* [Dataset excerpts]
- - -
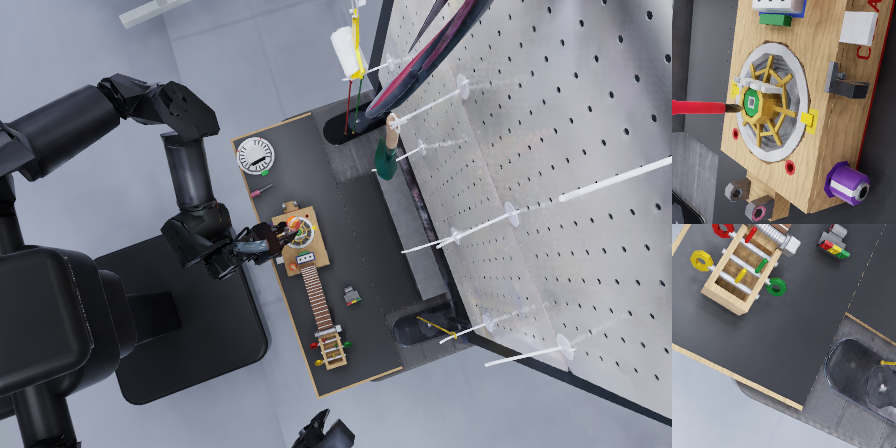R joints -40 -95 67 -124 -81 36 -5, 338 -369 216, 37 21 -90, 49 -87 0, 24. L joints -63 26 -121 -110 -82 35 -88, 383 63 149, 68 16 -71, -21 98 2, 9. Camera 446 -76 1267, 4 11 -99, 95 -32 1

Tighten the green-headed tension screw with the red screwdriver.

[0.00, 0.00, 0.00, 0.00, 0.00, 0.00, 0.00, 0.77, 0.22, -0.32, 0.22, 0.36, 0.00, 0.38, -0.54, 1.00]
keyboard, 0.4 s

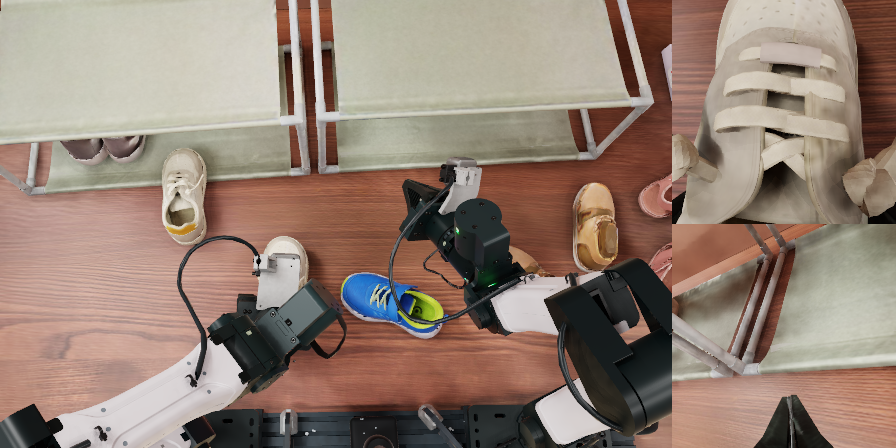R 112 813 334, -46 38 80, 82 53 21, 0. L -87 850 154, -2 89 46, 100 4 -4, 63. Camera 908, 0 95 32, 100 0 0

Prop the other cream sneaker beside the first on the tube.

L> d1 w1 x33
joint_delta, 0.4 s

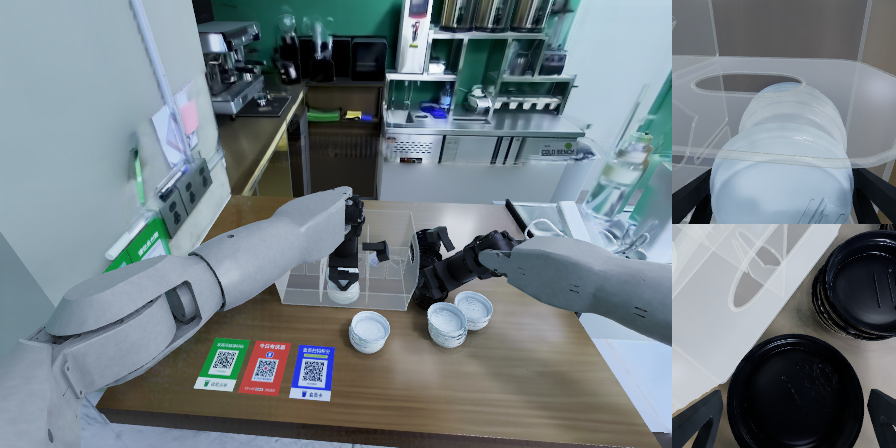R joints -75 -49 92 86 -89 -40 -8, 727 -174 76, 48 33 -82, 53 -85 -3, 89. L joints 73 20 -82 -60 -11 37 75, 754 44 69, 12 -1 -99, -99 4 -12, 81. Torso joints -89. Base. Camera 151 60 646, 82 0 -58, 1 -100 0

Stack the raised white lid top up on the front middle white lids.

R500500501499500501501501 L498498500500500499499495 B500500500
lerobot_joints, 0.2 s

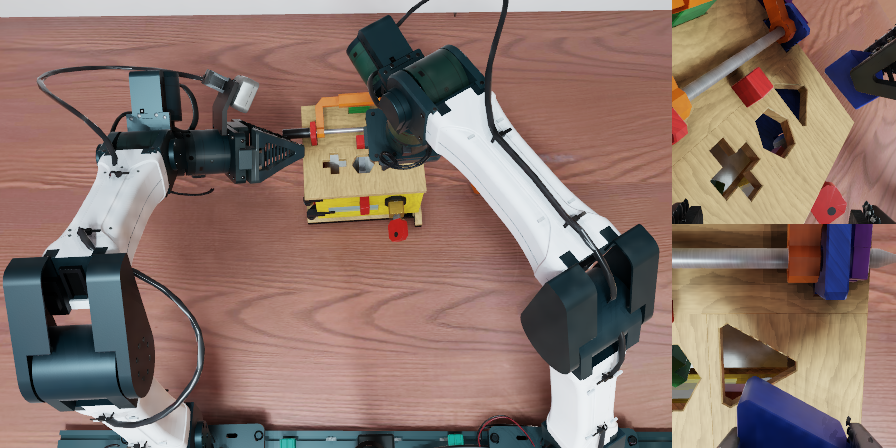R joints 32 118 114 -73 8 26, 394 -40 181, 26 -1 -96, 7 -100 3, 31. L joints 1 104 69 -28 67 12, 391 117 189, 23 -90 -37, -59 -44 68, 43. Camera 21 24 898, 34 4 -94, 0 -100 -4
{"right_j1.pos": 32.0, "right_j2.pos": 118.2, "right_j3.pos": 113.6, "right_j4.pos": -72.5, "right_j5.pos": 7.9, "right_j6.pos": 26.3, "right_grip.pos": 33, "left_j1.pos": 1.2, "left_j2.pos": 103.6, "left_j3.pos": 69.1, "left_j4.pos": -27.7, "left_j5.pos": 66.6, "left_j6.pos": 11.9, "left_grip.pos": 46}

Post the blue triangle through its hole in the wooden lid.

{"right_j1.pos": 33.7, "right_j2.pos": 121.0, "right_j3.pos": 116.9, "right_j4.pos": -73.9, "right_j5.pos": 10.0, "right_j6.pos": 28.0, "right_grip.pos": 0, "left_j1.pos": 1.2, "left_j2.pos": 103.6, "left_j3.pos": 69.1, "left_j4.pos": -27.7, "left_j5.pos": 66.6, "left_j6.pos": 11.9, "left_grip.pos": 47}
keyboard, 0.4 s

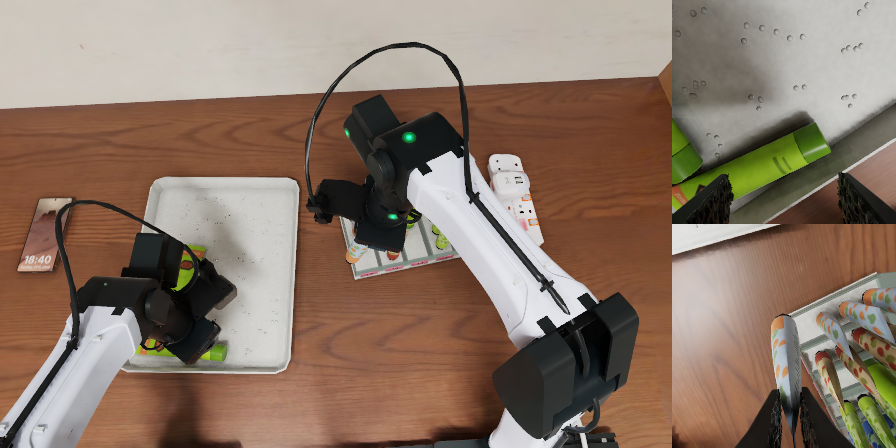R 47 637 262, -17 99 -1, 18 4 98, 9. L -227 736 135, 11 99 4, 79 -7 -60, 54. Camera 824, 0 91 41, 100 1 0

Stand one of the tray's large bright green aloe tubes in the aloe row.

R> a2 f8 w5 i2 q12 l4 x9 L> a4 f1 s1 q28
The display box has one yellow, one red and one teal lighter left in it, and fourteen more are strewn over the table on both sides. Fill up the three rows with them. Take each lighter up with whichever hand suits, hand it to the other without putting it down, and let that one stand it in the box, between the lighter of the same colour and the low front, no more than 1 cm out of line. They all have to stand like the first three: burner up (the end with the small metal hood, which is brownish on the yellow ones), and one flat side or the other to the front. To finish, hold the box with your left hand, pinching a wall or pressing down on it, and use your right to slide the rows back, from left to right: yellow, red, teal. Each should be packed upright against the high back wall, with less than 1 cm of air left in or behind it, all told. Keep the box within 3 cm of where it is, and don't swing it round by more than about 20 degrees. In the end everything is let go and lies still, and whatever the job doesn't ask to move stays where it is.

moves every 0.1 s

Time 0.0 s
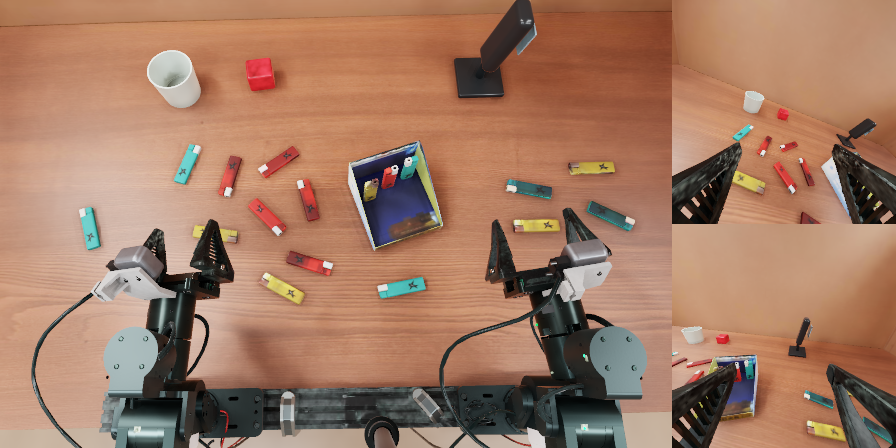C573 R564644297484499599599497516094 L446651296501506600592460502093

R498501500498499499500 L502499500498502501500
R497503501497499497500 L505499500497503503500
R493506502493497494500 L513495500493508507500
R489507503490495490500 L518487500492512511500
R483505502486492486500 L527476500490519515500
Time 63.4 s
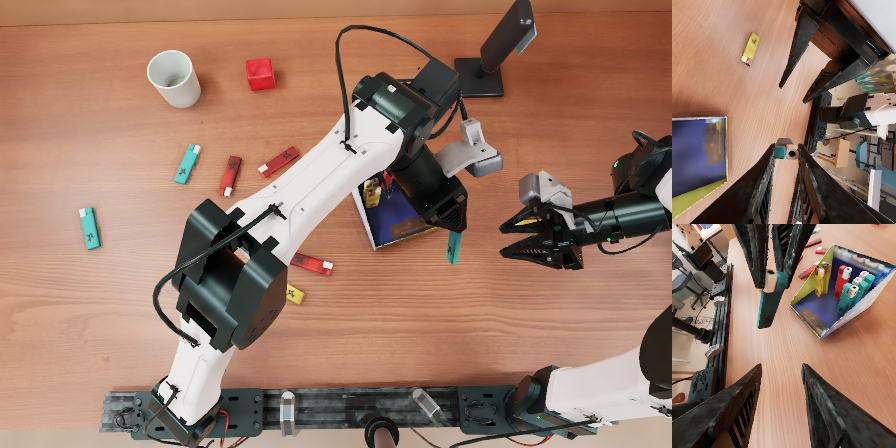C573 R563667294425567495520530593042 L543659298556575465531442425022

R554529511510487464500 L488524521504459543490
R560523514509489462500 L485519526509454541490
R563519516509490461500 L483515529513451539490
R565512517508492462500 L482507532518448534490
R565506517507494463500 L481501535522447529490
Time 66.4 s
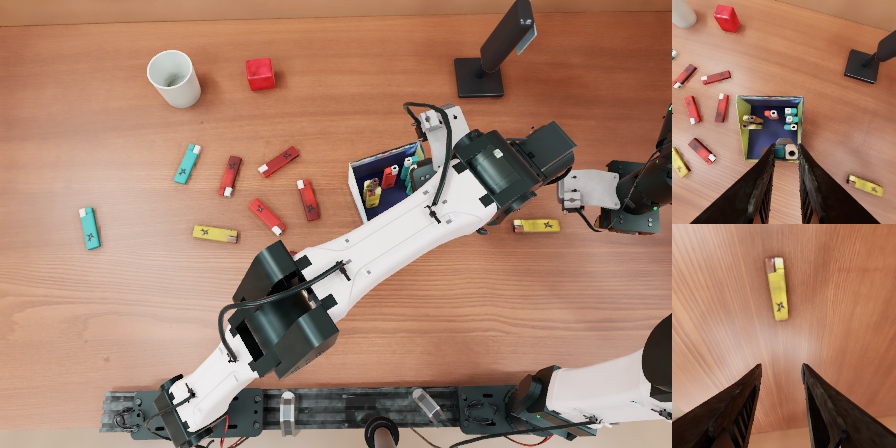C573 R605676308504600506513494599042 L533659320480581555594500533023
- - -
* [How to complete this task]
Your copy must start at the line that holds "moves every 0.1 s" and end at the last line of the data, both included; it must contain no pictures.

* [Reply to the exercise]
moves every 0.1 s

Time 0.0 s
C573 R564644297484499599599497516094 L446651296501506600592460502093

R498501500498499499500 L502499500498502501500
R497503501497499497500 L505499500497503503500
R493506502493497494500 L513495500493508507500
R489507503490495490500 L518487500492512511500
R483505502486492486500 L527476500490519515500
Time 63.4 s
C573 R563667294425567495520530593042 L543659298556575465531442425022

R554529511510487464500 L488524521504459543490
R560523514509489462500 L485519526509454541490
R563519516509490461500 L483515529513451539490
R565512517508492462500 L482507532518448534490
R565506517507494463500 L481501535522447529490
Time 66.4 s
C573 R605676308504600506513494599042 L533659320480581555594500533023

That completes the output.